如果我的数据框的价格为“价格”列,则可以按以下方式进行转换:

priceArray = df['price'].to_numpy()

您还可以将数据类型(例如float或object)作为函数的参数传递

A more recent way to do this is to use the .to_numpy() function.

If I have a dataframe with a column ‘price’, I can convert it as follows:

priceArray = df['price'].to_numpy()

You can also pass the data type, such as float or object, as an argument of the function


回答 7

以下是将dataframe列转换为numpy数组的简单方法。

df = pd.DataFrame(somedict) 
ytrain = df['label']
ytrain_numpy = np.array([x for x in ytrain['label']])

ytrain_numpy是一个numpy数组。

我尝试过,to.numpy()但是给了我以下错误: TypeError:在使用线性SVC进行二进制相关性分类时,不支持类型转换:(dtype(’O’),)。
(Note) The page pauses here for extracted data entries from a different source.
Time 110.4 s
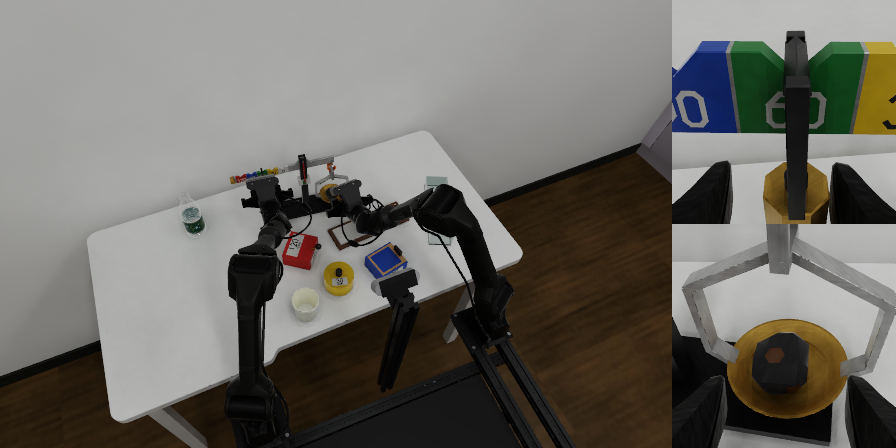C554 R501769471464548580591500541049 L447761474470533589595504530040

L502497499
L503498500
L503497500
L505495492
to.numpy()正在将dataFrame转换为numpy数组,但是内部元素的数据类型为list,因此会观察到上述错误。

Below is a simple way to convert dataframe column into numpy array.

df = pd.DataFrame(somedict) 
ytrain = df['label']
ytrain_numpy = np.array([x for x in ytrain['label']])

ytrain_numpy is a numpy array.

I tried with to.numpy() but it gave me the below error: TypeError: no supported conversion for types: (dtype(‘O’),) while doing Binary Relevance classfication using Linear SVC. to.numpy() was converting the dataFrame into numpy array but the inner element’s data type was list because of which the above error was observed.